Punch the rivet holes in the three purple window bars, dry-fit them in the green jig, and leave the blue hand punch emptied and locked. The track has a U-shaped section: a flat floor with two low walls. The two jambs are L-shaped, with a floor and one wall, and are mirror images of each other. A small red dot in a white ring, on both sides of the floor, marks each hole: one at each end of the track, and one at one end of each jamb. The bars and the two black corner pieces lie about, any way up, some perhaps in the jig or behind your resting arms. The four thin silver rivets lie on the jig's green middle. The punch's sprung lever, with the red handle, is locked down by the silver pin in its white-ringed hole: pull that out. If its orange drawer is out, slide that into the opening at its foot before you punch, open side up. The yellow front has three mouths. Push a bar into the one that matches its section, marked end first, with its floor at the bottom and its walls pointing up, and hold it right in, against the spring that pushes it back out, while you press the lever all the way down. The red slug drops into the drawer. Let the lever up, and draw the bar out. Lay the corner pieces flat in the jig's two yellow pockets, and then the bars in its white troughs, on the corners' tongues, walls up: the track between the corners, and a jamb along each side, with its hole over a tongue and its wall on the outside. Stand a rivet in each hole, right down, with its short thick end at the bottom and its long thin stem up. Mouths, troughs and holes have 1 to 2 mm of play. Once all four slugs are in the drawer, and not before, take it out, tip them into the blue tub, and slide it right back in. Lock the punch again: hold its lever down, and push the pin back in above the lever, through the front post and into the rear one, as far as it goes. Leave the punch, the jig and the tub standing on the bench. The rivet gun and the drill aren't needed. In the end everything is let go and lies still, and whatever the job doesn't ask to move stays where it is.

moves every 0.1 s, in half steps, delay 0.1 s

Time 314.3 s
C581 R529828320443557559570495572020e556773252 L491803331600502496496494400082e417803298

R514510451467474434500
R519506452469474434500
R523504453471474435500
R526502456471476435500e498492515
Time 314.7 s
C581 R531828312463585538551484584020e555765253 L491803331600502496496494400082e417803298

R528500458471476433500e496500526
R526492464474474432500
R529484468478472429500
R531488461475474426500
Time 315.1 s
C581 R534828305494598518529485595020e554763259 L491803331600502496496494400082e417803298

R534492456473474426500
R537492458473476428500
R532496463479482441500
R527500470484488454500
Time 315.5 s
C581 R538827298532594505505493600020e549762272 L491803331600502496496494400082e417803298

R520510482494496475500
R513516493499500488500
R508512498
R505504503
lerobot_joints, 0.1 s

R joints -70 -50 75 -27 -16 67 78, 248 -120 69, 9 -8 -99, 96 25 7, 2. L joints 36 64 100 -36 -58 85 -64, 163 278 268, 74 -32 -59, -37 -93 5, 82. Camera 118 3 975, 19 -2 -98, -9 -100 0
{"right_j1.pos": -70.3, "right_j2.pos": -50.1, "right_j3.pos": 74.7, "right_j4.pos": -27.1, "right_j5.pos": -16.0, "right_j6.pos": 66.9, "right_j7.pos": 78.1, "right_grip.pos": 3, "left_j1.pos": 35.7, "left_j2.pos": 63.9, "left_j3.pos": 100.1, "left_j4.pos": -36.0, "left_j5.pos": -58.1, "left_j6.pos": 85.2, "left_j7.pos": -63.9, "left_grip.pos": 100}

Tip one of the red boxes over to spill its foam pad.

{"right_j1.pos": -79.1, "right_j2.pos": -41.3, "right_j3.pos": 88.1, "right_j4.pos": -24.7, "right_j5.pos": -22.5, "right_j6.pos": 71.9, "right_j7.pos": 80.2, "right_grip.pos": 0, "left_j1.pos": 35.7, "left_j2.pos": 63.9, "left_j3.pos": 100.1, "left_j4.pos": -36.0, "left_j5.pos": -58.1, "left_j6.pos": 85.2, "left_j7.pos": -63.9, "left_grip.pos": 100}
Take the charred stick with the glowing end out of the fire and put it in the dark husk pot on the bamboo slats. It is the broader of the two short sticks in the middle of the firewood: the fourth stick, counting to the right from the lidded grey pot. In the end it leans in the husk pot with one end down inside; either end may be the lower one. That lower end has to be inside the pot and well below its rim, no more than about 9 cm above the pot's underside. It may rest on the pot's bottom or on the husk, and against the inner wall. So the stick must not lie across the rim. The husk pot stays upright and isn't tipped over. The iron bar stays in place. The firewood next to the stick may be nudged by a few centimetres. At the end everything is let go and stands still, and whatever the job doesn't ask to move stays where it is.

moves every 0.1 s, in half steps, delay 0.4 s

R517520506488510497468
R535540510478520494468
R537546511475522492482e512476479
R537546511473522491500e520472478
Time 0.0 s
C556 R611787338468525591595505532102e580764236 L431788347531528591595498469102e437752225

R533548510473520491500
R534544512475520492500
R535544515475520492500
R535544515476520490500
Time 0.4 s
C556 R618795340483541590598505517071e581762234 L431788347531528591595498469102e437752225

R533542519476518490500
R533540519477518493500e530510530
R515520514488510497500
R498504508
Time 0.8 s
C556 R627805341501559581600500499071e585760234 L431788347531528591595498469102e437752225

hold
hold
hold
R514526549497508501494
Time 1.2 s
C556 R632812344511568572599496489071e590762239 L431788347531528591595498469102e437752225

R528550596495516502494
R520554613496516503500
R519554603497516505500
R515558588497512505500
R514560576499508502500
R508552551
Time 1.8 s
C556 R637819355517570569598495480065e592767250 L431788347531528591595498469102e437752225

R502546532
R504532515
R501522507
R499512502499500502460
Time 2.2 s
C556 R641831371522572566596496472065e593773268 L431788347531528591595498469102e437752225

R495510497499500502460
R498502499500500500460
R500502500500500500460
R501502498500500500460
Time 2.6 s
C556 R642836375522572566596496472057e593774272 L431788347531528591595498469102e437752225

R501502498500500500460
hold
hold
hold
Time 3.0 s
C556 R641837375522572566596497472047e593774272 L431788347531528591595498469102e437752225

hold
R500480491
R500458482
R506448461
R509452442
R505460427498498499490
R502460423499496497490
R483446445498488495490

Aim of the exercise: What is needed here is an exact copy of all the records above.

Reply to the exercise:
Punch the rivet holes in the three purple window bars, dry-fit them in the green jig, and leave the blue hand punch emptied and locked. The track has a U-shaped section: a flat floor with two low walls. The two jambs are L-shaped, with a floor and one wall, and are mirror images of each other. A small red dot in a white ring, on both sides of the floor, marks each hole: one at each end of the track, and one at one end of each jamb. The bars and the two black corner pieces lie about, any way up, some perhaps in the jig or behind your resting arms. The four thin silver rivets lie on the jig's green middle. The punch's sprung lever, with the red handle, is locked down by the silver pin in its white-ringed hole: pull that out. If its orange drawer is out, slide that into the opening at its foot before you punch, open side up. The yellow front has three mouths. Push a bar into the one that matches its section, marked end first, with its floor at the bottom and its walls pointing up, and hold it right in, against the spring that pushes it back out, while you press the lever all the way down. The red slug drops into the drawer. Let the lever up, and draw the bar out. Lay the corner pieces flat in the jig's two yellow pockets, and then the bars in its white troughs, on the corners' tongues, walls up: the track between the corners, and a jamb along each side, with its hole over a tongue and its wall on the outside. Stand a rivet in each hole, right down, with its short thick end at the bottom and its long thin stem up. Mouths, troughs and holes have 1 to 2 mm of play. Once all four slugs are in the drawer, and not before, take it out, tip them into the blue tub, and slide it right back in. Lock the punch again: hold its lever down, and push the pin back in above the lever, through the front post and into the rear one, as far as it goes. Leave the punch, the jig and the tub standing on the bench. The rivet gun and the drill aren't needed. In the end everything is let go and lies still, and whatever the job doesn't ask to move stays where it is.

moves every 0.1 s, in half steps, delay 0.1 s

Time 314.3 s
C581 R529828320443557559570495572020e556773252 L491803331600502496496494400082e417803298

R514510451467474434500
R519506452469474434500
R523504453471474435500
R526502456471476435500e498492515
Time 314.7 s
C581 R531828312463585538551484584020e555765253 L491803331600502496496494400082e417803298

R528500458471476433500e496500526
R526492464474474432500
R529484468478472429500
R531488461475474426500
Time 315.1 s
C581 R534828305494598518529485595020e554763259 L491803331600502496496494400082e417803298

R534492456473474426500
R537492458473476428500
R532496463479482441500
R527500470484488454500
Time 315.5 s
C581 R538827298532594505505493600020e549762272 L491803331600502496496494400082e417803298

R520510482494496475500
R513516493499500488500
R508512498
R505504503
lerobot_joints, 0.1 s

R joints -70 -50 75 -27 -16 67 78, 248 -120 69, 9 -8 -99, 96 25 7, 2. L joints 36 64 100 -36 -58 85 -64, 163 278 268, 74 -32 -59, -37 -93 5, 82. Camera 118 3 975, 19 -2 -98, -9 -100 0
{"right_j1.pos": -70.3, "right_j2.pos": -50.1, "right_j3.pos": 74.7, "right_j4.pos": -27.1, "right_j5.pos": -16.0, "right_j6.pos": 66.9, "right_j7.pos": 78.1, "right_grip.pos": 3, "left_j1.pos": 35.7, "left_j2.pos": 63.9, "left_j3.pos": 100.1, "left_j4.pos": -36.0, "left_j5.pos": -58.1, "left_j6.pos": 85.2, "left_j7.pos": -63.9, "left_grip.pos": 100}

Tip one of the red boxes over to spill its foam pad.

{"right_j1.pos": -79.1, "right_j2.pos": -41.3, "right_j3.pos": 88.1, "right_j4.pos": -24.7, "right_j5.pos": -22.5, "right_j6.pos": 71.9, "right_j7.pos": 80.2, "right_grip.pos": 0, "left_j1.pos": 35.7, "left_j2.pos": 63.9, "left_j3.pos": 100.1, "left_j4.pos": -36.0, "left_j5.pos": -58.1, "left_j6.pos": 85.2, "left_j7.pos": -63.9, "left_grip.pos": 100}
Take the charred stick with the glowing end out of the fire and put it in the dark husk pot on the bamboo slats. It is the broader of the two short sticks in the middle of the firewood: the fourth stick, counting to the right from the lidded grey pot. In the end it leans in the husk pot with one end down inside; either end may be the lower one. That lower end has to be inside the pot and well below its rim, no more than about 9 cm above the pot's underside. It may rest on the pot's bottom or on the husk, and against the inner wall. So the stick must not lie across the rim. The husk pot stays upright and isn't tipped over. The iron bar stays in place. The firewood next to the stick may be nudged by a few centimetres. At the end everything is let go and stands still, and whatever the job doesn't ask to move stays where it is.

moves every 0.1 s, in half steps, delay 0.4 s

R517520506488510497468
R535540510478520494468
R537546511475522492482e512476479
R537546511473522491500e520472478
Time 0.0 s
C556 R611787338468525591595505532102e580764236 L431788347531528591595498469102e437752225

R533548510473520491500
R534544512475520492500
R535544515475520492500
R535544515476520490500
Time 0.4 s
C556 R618795340483541590598505517071e581762234 L431788347531528591595498469102e437752225

R533542519476518490500
R533540519477518493500e530510530
R515520514488510497500
R498504508
Time 0.8 s
C556 R627805341501559581600500499071e585760234 L431788347531528591595498469102e437752225

hold
hold
hold
R514526549497508501494
Time 1.2 s
C556 R632812344511568572599496489071e590762239 L431788347531528591595498469102e437752225

R528550596495516502494
R520554613496516503500
R519554603497516505500
R515558588497512505500
R514560576499508502500
R508552551
Time 1.8 s
C556 R637819355517570569598495480065e592767250 L431788347531528591595498469102e437752225

R502546532
R504532515
R501522507
R499512502499500502460
Time 2.2 s
C556 R641831371522572566596496472065e593773268 L431788347531528591595498469102e437752225

R495510497499500502460
R498502499500500500460
R500502500500500500460
R501502498500500500460
Time 2.6 s
C556 R642836375522572566596496472057e593774272 L431788347531528591595498469102e437752225

R501502498500500500460
hold
hold
hold
Time 3.0 s
C556 R641837375522572566596497472047e593774272 L431788347531528591595498469102e437752225

hold
R500480491
R500458482
R506448461
R509452442
R505460427498498499490
R502460423499496497490
R483446445498488495490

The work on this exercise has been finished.